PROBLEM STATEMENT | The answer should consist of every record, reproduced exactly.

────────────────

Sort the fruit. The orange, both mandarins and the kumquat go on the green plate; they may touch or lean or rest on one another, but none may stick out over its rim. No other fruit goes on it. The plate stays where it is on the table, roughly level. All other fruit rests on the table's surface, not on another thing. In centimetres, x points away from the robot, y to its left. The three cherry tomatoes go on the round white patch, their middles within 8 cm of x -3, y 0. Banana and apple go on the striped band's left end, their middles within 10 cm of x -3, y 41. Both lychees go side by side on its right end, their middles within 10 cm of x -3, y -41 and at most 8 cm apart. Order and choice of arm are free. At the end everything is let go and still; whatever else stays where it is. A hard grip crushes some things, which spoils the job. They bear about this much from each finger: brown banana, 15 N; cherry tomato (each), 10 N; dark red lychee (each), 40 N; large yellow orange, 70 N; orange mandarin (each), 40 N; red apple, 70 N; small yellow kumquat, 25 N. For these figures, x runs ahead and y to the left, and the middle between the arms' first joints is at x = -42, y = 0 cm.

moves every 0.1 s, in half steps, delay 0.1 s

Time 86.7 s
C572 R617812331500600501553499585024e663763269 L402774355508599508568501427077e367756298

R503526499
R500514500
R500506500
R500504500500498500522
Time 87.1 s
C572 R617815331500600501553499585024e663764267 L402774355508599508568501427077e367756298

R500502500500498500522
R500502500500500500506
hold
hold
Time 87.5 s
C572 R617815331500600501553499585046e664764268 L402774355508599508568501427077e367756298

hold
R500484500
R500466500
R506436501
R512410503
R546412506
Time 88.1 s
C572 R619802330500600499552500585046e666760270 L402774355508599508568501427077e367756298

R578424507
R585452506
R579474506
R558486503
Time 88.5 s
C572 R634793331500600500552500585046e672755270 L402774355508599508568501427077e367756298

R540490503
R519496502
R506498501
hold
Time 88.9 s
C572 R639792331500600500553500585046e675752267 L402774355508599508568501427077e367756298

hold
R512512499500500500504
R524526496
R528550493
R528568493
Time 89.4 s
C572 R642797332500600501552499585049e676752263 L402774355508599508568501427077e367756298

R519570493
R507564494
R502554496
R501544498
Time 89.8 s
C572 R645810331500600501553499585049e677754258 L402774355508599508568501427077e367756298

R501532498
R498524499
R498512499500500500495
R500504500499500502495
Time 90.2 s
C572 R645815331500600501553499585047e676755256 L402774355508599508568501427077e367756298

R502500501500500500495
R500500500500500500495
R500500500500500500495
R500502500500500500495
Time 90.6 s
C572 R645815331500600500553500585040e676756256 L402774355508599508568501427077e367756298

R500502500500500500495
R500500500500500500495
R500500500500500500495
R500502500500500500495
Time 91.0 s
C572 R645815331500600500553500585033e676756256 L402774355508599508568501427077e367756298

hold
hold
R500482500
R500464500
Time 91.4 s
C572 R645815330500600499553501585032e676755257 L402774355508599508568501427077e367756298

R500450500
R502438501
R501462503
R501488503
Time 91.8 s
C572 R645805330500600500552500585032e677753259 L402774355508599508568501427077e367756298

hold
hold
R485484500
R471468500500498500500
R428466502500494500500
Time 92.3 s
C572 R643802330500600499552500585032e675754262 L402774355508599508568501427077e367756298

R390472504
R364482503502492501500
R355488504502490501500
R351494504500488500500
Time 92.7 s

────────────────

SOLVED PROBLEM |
Sort the fruit. The orange, both mandarins and the kumquat go on the green plate; they may touch or lean or rest on one another, but none may stick out over its rim. No other fruit goes on it. The plate stays where it is on the table, roughly level. All other fruit rests on the table's surface, not on another thing. In centimetres, x points away from the robot, y to its left. The three cherry tomatoes go on the round white patch, their middles within 8 cm of x -3, y 0. Banana and apple go on the striped band's left end, their middles within 10 cm of x -3, y 41. Both lychees go side by side on its right end, their middles within 10 cm of x -3, y -41 and at most 8 cm apart. Order and choice of arm are free. At the end everything is let go and still; whatever else stays where it is. A hard grip crushes some things, which spoils the job. They bear about this much from each finger: brown banana, 15 N; cherry tomato (each), 10 N; dark red lychee (each), 40 N; large yellow orange, 70 N; orange mandarin (each), 40 N; red apple, 70 N; small yellow kumquat, 25 N. For these figures, x runs ahead and y to the left, and the middle between the arms' first joints is at x = -42, y = 0 cm.

moves every 0.1 s, in half steps, delay 0.1 s

Time 86.7 s
C572 R617812331500600501553499585024e663763269 L402774355508599508568501427077e367756298

R503526499
R500514500
R500506500
R500504500500498500522
Time 87.1 s
C572 R617815331500600501553499585024e663764267 L402774355508599508568501427077e367756298

R500502500500498500522
R500502500500500500506
hold
hold
Time 87.5 s
C572 R617815331500600501553499585046e664764268 L402774355508599508568501427077e367756298

hold
R500484500
R500466500
R506436501
R512410503
R546412506
Time 88.1 s
C572 R619802330500600499552500585046e666760270 L402774355508599508568501427077e367756298

R578424507
R585452506
R579474506
R558486503
Time 88.5 s
C572 R634793331500600500552500585046e672755270 L402774355508599508568501427077e367756298

R540490503
R519496502
R506498501
hold
Time 88.9 s
C572 R639792331500600500553500585046e675752267 L402774355508599508568501427077e367756298

hold
R512512499500500500504
R524526496
R528550493
R528568493
Time 89.4 s
C572 R642797332500600501552499585049e676752263 L402774355508599508568501427077e367756298

R519570493
R507564494
R502554496
R501544498
Time 89.8 s
C572 R645810331500600501553499585049e677754258 L402774355508599508568501427077e367756298

R501532498
R498524499
R498512499500500500495
R500504500499500502495
Time 90.2 s
C572 R645815331500600501553499585047e676755256 L402774355508599508568501427077e367756298

R502500501500500500495
R500500500500500500495
R500500500500500500495
R500502500500500500495
Time 90.6 s
C572 R645815331500600500553500585040e676756256 L402774355508599508568501427077e367756298

R500502500500500500495
R500500500500500500495
R500500500500500500495
R500502500500500500495
Time 91.0 s
C572 R645815331500600500553500585033e676756256 L402774355508599508568501427077e367756298

hold
hold
R500482500
R500464500
Time 91.4 s
C572 R645815330500600499553501585032e676755257 L402774355508599508568501427077e367756298

R500450500
R502438501
R501462503
R501488503
Time 91.8 s
C572 R645805330500600500552500585032e677753259 L402774355508599508568501427077e367756298

hold
hold
R485484500
R471468500500498500500
R428466502500494500500
Time 92.3 s
C572 R643802330500600499552500585032e675754262 L402774355508599508568501427077e367756298

R390472504
R364482503502492501500
R355488504502490501500
R351494504500488500500
Time 92.7 s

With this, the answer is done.